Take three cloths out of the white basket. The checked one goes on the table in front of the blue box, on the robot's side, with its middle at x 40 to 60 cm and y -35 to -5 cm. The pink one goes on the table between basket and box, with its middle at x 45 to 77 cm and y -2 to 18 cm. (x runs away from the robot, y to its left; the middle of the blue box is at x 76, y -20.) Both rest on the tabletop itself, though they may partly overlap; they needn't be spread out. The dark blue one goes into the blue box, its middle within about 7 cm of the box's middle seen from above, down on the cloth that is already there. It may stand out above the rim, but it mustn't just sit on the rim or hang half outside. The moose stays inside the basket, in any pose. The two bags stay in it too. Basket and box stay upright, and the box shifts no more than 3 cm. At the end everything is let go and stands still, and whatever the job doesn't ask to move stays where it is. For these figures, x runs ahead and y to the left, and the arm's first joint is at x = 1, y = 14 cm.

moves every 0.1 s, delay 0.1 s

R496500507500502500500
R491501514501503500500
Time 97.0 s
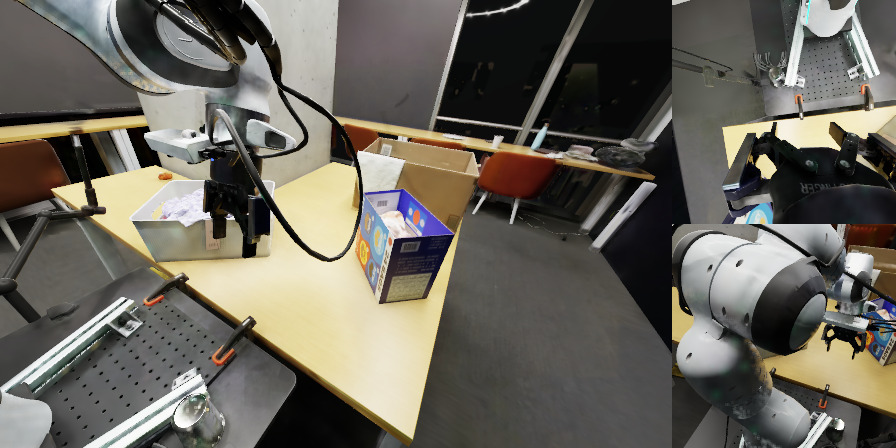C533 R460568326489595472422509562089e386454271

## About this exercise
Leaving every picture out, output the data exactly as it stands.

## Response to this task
Take three cloths out of the white basket. The checked one goes on the table in front of the blue box, on the robot's side, with its middle at x 40 to 60 cm and y -35 to -5 cm. The pink one goes on the table between basket and box, with its middle at x 45 to 77 cm and y -2 to 18 cm. (x runs away from the robot, y to its left; the middle of the blue box is at x 76, y -20.) Both rest on the tabletop itself, though they may partly overlap; they needn't be spread out. The dark blue one goes into the blue box, its middle within about 7 cm of the box's middle seen from above, down on the cloth that is already there. It may stand out above the rim, but it mustn't just sit on the rim or hang half outside. The moose stays inside the basket, in any pose. The two bags stay in it too. Basket and box stay upright, and the box shifts no more than 3 cm. At the end everything is let go and stands still, and whatever the job doesn't ask to move stays where it is. For these figures, x runs ahead and y to the left, and the arm's first joint is at x = 1, y = 14 cm.

moves every 0.1 s, delay 0.1 s

R496500507500502500500
R491501514501503500500
Time 97.0 s
C533 R460568326489595472422509562089e386454271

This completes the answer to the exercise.